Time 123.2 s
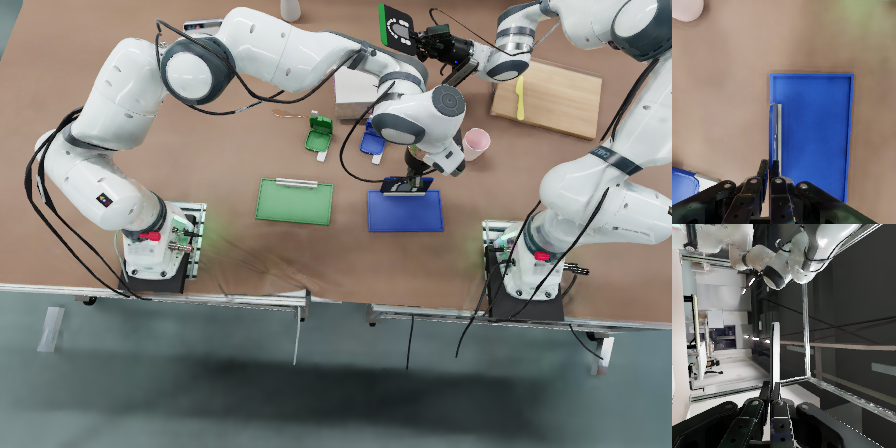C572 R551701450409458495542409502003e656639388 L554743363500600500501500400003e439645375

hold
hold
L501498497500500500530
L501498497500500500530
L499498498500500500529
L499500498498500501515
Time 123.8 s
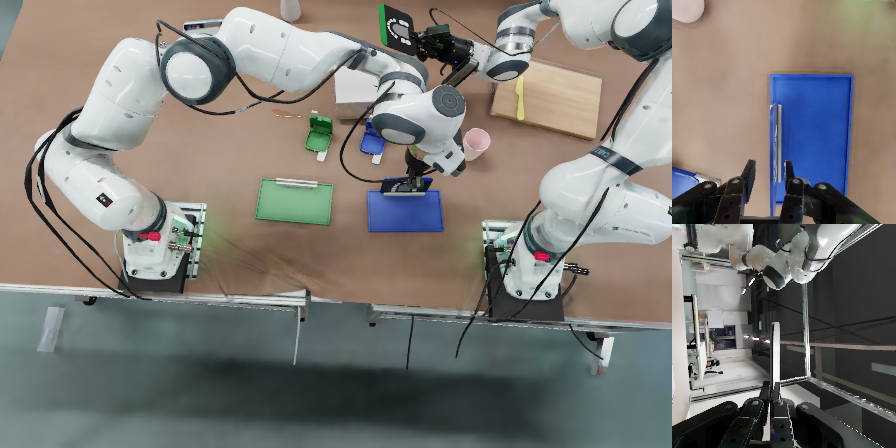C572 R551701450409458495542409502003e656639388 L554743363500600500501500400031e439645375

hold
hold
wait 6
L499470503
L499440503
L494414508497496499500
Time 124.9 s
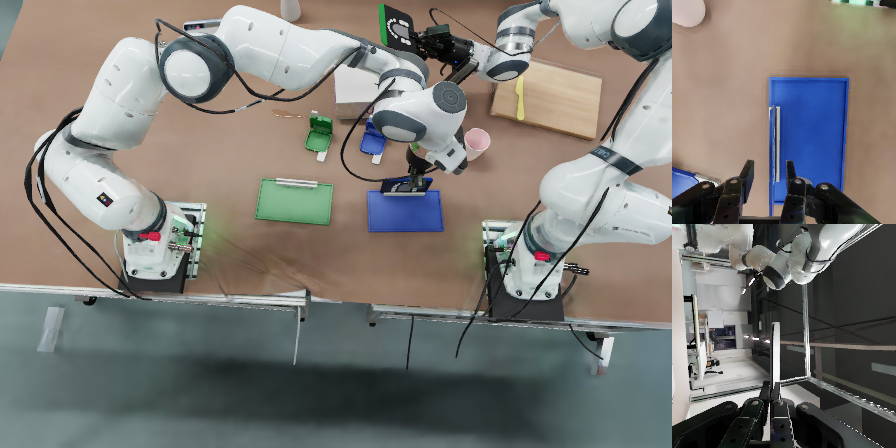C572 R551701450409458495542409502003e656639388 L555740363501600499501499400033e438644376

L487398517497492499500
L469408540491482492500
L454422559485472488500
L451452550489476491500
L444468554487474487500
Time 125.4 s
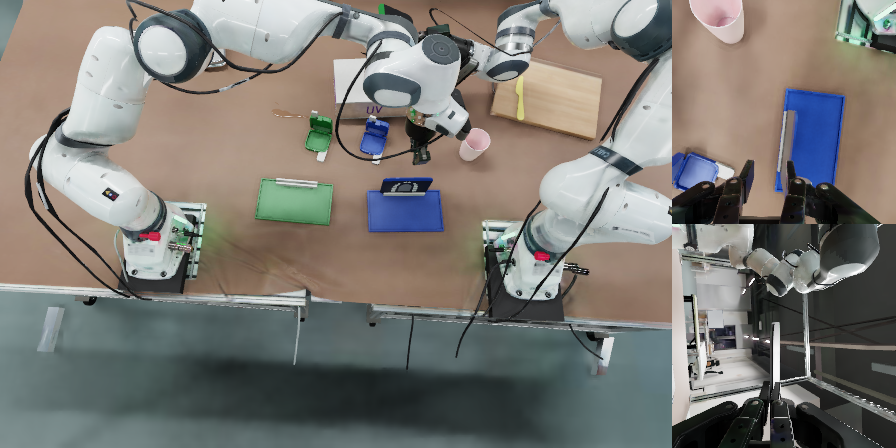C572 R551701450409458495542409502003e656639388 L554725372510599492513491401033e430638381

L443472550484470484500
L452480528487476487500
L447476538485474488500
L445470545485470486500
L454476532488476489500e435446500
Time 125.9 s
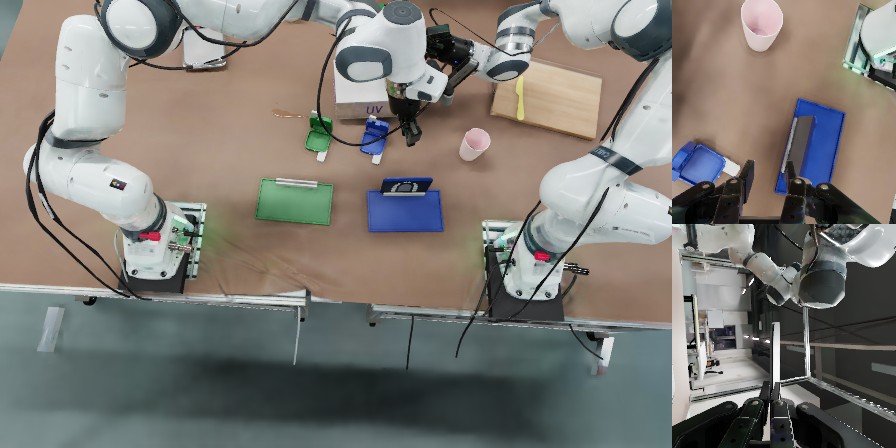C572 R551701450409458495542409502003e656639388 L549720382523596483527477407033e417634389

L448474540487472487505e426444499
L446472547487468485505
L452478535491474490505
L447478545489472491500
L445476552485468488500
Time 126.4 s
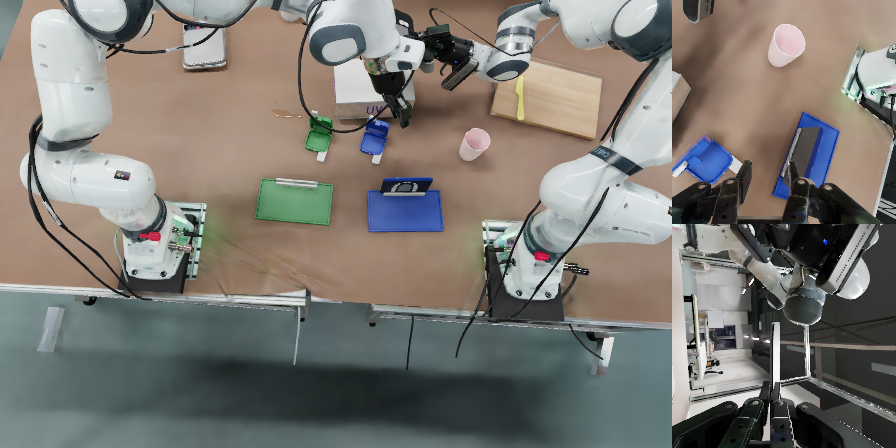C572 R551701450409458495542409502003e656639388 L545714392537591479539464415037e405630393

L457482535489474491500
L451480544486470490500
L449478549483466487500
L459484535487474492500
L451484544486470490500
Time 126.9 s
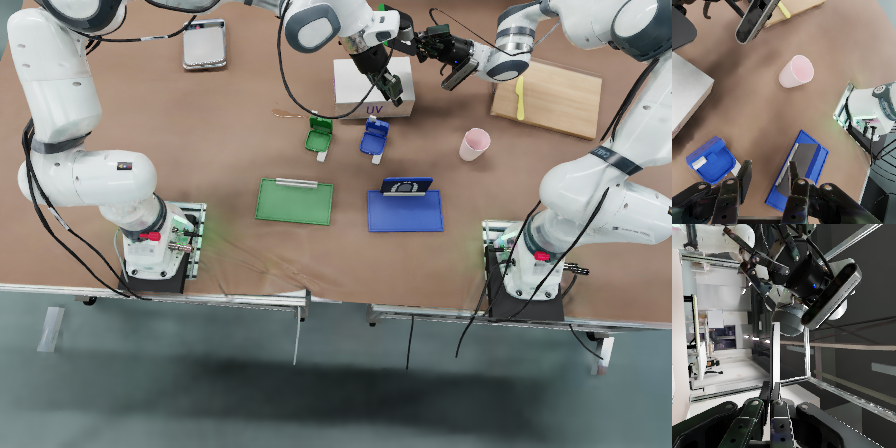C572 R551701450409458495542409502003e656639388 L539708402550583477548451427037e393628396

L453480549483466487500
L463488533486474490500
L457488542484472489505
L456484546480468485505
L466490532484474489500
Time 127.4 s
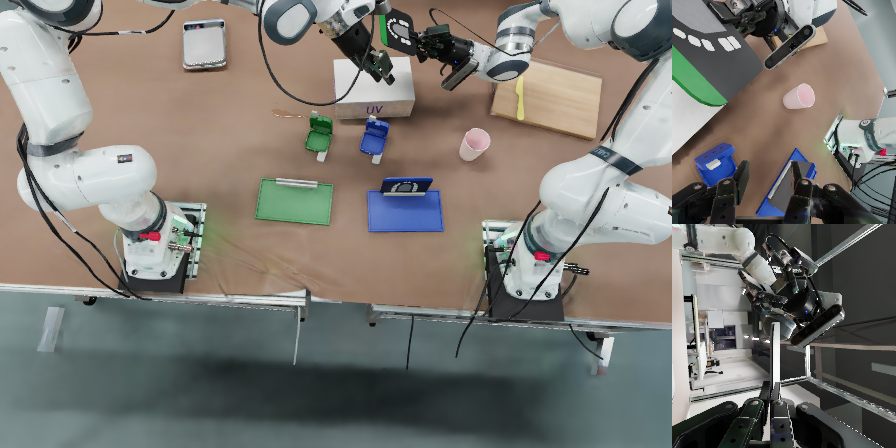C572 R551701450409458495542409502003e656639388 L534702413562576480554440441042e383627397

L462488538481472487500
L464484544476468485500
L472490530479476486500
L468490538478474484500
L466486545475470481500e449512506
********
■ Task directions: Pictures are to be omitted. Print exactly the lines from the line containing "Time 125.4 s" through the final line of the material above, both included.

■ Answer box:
Time 125.4 s
C572 R551701450409458495542409502003e656639388 L554725372510599492513491401033e430638381

L443472550484470484500
L452480528487476487500
L447476538485474488500
L445470545485470486500
L454476532488476489500e435446500
Time 125.9 s
C572 R551701450409458495542409502003e656639388 L549720382523596483527477407033e417634389

L448474540487472487505e426444499
L446472547487468485505
L452478535491474490505
L447478545489472491500
L445476552485468488500
Time 126.4 s
C572 R551701450409458495542409502003e656639388 L545714392537591479539464415037e405630393

L457482535489474491500
L451480544486470490500
L449478549483466487500
L459484535487474492500
L451484544486470490500
Time 126.9 s
C572 R551701450409458495542409502003e656639388 L539708402550583477548451427037e393628396

L453480549483466487500
L463488533486474490500
L457488542484472489505
L456484546480468485505
L466490532484474489500
Time 127.4 s
C572 R551701450409458495542409502003e656639388 L534702413562576480554440441042e383627397

L462488538481472487500
L464484544476468485500
L472490530479476486500
L468490538478474484500
L466486545475470481500e449512506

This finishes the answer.